Tammy Powell # 2008-10-30

Liam - your comment providing the info on flash embedding is great, was looking for more info and will give it a shot in Google Chrome.

butter # 2008-12-16

thanxs 1st of all to make it simple. helped me a lot . u willfind a lots of vides now i wiill put it up here at Big Technical

Brian # 2009-01-31

Hi there, thank you very much for this. I had it down to 7 errors on my page and with your help, my page now validates!

I have only checked with Firefox and IE7, but it works fine with these two browsers. Once again, many thanks, Brian

wdalhaj # 2009-02-26

Not working with IE 8.0.6001

Matt # 2009-03-25

Doesn't seem to be working in Firefox 3.1 beta 2 either :(

Tubene # 2009-03-27

Work Perfect in FireFox. thank you so much for sharing!

James # 2009-04-30

I find this works well with Opera also. Thanks for sharing

counterservice # 2009-05-16

I find this works well with Opera also, i will use in my website. thank you very much.
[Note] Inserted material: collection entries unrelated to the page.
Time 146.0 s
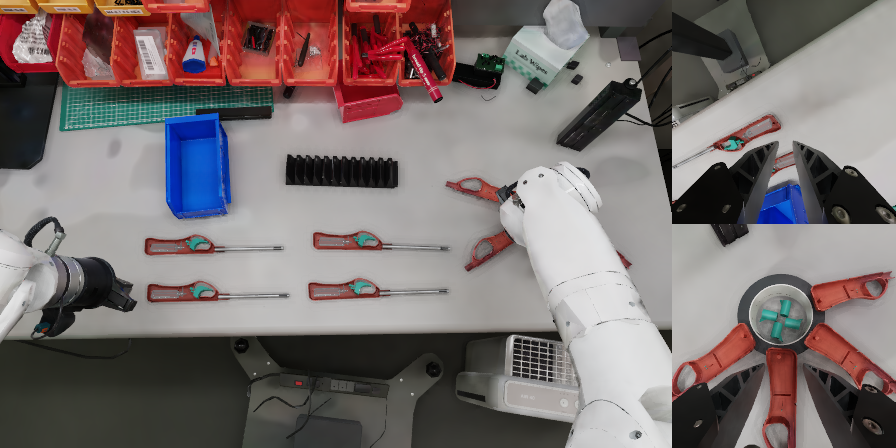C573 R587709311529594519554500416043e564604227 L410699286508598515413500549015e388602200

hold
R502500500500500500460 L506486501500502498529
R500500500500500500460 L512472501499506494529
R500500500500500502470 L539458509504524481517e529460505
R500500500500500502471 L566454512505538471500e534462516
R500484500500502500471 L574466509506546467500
Spinal Stenosis # 2009-06-07

Working like a charm! I was looking for a simple way to embede some videos into my website.

Thanks!

Call Center Outsourcing # 2009-09-24

This is really very simple and extremely useful. it is working great. thanks

Naveed # 2009-10-05

Yes working perfectly, but I dont care about other browsers as long as it is running smoothly in Firefox.

bambo # 2009-10-12

thank you. It very uesful information for me.